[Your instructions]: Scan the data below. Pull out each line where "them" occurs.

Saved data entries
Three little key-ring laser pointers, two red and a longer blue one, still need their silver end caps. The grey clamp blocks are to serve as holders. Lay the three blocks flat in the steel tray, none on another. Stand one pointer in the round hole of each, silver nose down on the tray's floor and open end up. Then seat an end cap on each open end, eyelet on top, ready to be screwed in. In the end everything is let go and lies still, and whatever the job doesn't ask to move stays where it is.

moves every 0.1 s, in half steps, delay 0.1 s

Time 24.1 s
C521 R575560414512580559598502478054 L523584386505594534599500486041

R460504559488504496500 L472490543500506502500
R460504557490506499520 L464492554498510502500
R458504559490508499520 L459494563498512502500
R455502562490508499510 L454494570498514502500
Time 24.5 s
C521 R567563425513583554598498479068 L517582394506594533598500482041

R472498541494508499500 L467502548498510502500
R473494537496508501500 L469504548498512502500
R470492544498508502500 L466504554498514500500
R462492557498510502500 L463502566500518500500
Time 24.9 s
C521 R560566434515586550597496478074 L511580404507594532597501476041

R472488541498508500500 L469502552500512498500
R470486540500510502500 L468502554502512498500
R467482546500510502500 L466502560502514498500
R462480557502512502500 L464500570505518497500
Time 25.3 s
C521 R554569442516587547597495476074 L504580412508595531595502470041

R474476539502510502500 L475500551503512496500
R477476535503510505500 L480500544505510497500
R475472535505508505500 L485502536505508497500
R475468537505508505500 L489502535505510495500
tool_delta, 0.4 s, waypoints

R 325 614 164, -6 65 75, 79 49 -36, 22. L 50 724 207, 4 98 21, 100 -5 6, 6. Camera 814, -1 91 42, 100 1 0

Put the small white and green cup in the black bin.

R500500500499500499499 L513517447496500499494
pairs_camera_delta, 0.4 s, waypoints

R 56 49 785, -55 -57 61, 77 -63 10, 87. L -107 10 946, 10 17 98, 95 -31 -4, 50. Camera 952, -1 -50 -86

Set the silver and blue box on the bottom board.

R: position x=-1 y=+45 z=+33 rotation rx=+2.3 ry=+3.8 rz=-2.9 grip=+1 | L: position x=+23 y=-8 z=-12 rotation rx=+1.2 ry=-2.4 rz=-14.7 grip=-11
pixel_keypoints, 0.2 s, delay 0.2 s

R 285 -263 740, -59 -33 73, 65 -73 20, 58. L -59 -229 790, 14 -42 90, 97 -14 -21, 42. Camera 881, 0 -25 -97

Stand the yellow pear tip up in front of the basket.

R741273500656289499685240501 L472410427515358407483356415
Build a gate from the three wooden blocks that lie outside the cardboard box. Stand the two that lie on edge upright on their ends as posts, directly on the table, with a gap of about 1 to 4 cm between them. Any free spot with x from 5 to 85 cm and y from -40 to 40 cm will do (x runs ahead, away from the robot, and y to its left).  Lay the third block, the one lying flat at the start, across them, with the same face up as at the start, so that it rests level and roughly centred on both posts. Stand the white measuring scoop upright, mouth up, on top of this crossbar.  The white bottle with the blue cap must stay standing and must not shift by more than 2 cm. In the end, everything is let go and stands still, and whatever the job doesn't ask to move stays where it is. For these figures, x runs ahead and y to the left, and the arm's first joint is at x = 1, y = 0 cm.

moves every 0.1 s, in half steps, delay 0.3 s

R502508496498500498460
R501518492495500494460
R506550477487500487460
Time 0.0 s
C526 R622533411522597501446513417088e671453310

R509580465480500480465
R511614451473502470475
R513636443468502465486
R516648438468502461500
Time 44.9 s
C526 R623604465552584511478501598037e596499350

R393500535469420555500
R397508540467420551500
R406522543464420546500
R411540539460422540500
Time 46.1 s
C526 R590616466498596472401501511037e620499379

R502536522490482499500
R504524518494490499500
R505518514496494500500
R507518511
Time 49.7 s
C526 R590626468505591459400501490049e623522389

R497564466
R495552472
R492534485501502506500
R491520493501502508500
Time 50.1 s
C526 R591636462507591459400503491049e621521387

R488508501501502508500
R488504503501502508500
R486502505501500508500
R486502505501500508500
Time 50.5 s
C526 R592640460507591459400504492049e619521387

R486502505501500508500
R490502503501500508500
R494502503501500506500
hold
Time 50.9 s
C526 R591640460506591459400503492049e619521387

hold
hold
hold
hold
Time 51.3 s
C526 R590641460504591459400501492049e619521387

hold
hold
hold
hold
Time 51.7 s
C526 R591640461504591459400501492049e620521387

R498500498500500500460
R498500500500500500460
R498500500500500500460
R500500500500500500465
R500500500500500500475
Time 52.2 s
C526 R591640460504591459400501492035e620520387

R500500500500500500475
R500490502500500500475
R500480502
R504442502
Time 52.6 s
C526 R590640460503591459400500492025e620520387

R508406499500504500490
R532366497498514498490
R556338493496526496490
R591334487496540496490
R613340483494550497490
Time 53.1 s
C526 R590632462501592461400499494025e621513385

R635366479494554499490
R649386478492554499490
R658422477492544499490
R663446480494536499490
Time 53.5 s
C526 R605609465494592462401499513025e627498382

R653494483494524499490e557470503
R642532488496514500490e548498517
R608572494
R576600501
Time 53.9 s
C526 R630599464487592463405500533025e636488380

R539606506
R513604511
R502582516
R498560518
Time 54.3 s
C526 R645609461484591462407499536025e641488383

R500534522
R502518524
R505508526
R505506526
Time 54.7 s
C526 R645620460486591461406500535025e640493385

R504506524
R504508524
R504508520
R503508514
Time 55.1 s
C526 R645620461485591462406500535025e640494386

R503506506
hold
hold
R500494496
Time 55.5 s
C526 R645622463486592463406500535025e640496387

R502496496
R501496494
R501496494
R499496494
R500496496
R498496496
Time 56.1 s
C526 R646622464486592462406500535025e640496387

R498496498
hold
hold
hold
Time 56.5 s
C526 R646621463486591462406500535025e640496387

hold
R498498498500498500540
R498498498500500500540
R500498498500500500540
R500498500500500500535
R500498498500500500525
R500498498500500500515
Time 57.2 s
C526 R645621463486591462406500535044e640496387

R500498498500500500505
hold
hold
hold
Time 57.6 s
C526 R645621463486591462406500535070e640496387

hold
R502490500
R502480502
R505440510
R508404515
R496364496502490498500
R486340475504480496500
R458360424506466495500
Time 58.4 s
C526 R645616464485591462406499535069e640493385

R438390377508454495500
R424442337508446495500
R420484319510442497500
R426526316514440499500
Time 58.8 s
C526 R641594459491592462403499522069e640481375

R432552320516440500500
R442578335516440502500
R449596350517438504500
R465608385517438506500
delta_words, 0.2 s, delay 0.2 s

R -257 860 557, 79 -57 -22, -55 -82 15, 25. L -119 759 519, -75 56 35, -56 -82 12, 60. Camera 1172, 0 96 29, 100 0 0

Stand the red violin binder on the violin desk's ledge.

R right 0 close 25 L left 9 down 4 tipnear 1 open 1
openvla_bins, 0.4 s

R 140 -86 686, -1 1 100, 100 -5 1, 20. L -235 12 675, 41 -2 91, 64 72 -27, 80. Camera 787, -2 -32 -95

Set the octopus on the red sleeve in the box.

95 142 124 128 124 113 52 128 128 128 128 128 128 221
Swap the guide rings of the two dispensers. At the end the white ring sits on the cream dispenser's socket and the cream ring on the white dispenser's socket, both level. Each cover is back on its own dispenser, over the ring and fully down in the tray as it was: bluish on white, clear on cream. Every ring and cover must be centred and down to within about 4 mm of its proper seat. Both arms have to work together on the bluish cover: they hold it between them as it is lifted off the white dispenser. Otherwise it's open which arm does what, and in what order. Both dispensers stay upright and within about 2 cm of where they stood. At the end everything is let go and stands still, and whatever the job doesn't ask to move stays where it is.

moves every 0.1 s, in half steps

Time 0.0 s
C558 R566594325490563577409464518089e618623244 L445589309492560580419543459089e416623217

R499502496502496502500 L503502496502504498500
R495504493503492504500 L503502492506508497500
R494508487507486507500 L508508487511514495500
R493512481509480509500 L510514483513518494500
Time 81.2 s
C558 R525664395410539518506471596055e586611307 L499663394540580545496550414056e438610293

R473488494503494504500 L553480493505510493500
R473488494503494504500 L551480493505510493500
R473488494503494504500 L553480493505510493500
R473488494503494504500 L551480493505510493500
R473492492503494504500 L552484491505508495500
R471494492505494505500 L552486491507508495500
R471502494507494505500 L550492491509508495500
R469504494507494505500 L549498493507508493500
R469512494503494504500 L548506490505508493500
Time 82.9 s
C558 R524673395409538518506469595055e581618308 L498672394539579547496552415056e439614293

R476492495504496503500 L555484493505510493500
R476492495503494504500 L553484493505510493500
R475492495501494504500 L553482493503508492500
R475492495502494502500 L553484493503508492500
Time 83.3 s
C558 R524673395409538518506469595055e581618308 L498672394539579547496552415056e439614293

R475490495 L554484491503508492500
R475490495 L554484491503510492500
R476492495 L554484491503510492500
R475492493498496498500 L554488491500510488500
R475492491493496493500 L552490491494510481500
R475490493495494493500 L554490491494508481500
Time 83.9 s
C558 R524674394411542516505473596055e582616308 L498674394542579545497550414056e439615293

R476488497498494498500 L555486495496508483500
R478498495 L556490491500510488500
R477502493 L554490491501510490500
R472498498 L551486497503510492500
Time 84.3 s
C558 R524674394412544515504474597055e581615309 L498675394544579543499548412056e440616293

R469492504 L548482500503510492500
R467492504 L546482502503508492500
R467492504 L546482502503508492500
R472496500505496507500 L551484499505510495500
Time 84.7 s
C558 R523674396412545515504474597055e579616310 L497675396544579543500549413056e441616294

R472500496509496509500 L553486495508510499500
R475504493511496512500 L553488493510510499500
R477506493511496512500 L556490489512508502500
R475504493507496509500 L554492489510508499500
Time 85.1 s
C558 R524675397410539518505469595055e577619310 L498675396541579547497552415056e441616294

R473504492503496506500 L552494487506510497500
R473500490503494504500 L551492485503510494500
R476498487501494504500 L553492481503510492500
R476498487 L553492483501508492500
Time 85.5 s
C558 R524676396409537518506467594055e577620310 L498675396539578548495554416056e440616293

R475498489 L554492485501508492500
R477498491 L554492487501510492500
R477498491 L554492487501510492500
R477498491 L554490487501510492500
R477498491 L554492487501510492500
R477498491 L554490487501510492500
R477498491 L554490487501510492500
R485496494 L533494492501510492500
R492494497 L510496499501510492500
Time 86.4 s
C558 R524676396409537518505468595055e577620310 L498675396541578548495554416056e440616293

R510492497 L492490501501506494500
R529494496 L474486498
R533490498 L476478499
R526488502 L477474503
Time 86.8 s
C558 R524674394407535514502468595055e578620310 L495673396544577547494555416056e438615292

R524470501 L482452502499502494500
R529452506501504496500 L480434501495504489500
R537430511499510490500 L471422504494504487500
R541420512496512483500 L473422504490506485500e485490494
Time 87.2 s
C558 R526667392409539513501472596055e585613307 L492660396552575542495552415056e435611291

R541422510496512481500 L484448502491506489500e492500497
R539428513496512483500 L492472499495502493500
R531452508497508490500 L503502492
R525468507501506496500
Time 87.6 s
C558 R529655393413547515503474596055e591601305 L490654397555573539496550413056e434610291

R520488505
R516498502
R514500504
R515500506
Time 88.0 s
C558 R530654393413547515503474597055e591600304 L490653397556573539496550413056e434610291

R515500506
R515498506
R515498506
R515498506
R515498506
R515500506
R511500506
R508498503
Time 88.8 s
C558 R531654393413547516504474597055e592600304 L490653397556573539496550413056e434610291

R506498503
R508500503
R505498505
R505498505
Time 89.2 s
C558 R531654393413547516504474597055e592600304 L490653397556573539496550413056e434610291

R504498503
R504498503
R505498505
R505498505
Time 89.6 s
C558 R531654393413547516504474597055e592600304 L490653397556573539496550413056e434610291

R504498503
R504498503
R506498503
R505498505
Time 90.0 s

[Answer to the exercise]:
Build a gate from the three wooden blocks that lie outside the cardboard box. Stand the two that lie on edge upright on their ends as posts, directly on the table, with a gap of about 1 to 4 cm between them. Any free spot with x from 5 to 85 cm and y from -40 to 40 cm will do (x runs ahead, away from the robot, and y to its left).  Lay the third block, the one lying flat at the start, across them, with the same face up as at the start, so that it rests level and roughly centred on both posts. Stand the white measuring scoop upright, mouth up, on top of this crossbar.  The white bottle with the blue cap must stay standing and must not shift by more than 2 cm. In the end, everything is let go and stands still, and whatever the job doesn't ask to move stays where it is. For these figures, x runs ahead and y to the left, and the arm's first joint is at x = 1, y = 0 cm.
Swap the guide rings of the two dispensers. At the end the white ring sits on the cream dispenser's socket and the cream ring on the white dispenser's socket, both level. Each cover is back on its own dispenser, over the ring and fully down in the tray as it was: bluish on white, clear on cream. Every ring and cover must be centred and down to within about 4 mm of its proper seat. Both arms have to work together on the bluish cover: they hold it between them as it is lifted off the white dispenser. Otherwise it's open which arm does what, and in what order. Both dispensers stay upright and within about 2 cm of where they stood. At the end everything is let go and stands still, and whatever the job doesn't ask to move stays where it is.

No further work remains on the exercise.